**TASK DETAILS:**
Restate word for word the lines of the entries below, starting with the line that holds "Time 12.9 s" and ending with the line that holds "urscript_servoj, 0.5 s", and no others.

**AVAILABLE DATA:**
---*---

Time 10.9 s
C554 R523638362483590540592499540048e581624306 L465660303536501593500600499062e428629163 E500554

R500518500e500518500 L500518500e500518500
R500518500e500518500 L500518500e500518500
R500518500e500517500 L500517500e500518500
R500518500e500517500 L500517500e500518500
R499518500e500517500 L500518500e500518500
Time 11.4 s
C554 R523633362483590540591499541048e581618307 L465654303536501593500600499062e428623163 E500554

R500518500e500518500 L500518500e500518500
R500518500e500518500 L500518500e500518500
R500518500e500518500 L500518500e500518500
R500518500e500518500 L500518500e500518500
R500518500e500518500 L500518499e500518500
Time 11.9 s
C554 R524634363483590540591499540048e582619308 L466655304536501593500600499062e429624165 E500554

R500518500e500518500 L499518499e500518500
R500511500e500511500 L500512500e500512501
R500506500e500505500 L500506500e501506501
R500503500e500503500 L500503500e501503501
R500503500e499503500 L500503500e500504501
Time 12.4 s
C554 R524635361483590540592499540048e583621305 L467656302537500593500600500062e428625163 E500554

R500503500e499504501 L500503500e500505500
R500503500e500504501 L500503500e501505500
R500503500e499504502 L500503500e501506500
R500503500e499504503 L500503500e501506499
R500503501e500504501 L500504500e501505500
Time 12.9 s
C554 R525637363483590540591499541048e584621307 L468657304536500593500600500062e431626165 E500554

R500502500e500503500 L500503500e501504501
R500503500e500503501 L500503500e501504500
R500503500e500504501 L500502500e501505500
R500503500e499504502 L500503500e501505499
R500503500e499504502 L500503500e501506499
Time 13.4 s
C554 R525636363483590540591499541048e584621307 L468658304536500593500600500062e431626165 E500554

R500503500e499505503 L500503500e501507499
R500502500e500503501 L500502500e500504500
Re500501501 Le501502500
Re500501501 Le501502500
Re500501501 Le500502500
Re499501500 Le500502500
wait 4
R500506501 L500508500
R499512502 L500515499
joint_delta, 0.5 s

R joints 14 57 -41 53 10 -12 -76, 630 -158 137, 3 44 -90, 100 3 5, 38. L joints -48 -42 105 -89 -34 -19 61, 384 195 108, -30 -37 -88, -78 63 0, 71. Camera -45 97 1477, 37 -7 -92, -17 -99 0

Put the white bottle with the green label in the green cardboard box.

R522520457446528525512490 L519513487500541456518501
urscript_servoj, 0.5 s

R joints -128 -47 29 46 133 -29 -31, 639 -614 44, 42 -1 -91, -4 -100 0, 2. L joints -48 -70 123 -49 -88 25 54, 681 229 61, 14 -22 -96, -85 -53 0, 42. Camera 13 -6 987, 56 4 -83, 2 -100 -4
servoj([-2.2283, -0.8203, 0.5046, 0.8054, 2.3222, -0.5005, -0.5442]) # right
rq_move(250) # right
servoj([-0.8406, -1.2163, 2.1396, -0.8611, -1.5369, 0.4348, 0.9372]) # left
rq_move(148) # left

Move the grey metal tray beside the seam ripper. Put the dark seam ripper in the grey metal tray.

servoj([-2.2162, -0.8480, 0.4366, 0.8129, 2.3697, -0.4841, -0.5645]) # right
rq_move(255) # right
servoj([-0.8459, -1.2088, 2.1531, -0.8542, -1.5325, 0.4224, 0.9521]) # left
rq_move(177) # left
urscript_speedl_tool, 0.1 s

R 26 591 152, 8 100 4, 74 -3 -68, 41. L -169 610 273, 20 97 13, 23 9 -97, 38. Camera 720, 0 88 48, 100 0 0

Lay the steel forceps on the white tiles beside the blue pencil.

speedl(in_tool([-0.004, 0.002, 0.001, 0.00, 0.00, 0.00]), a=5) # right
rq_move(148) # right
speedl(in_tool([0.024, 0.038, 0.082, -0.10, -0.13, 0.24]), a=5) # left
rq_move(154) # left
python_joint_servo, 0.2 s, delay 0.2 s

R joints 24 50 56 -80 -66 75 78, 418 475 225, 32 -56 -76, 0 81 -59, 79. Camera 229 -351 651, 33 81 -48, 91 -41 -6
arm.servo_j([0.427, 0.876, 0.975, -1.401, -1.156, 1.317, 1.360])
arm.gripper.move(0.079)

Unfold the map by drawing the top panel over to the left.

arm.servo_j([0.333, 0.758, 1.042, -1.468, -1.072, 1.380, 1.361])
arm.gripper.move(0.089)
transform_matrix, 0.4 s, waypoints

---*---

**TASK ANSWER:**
Time 12.9 s
C554 R525637363483590540591499541048e584621307 L468657304536500593500600500062e431626165 E500554

R500502500e500503500 L500503500e501504501
R500503500e500503501 L500503500e501504500
R500503500e500504501 L500502500e501505500
R500503500e499504502 L500503500e501505499
R500503500e499504502 L500503500e501506499
Time 13.4 s
C554 R525636363483590540591499541048e584621307 L468658304536500593500600500062e431626165 E500554

R500503500e499505503 L500503500e501507499
R500502500e500503501 L500502500e500504500
Re500501501 Le501502500
Re500501501 Le501502500
Re500501501 Le500502500
Re499501500 Le500502500
wait 4
R500506501 L500508500
R499512502 L500515499
joint_delta, 0.5 s

R joints 14 57 -41 53 10 -12 -76, 630 -158 137, 3 44 -90, 100 3 5, 38. L joints -48 -42 105 -89 -34 -19 61, 384 195 108, -30 -37 -88, -78 63 0, 71. Camera -45 97 1477, 37 -7 -92, -17 -99 0

Put the white bottle with the green label in the green cardboard box.

R522520457446528525512490 L519513487500541456518501
urscript_servoj, 0.5 s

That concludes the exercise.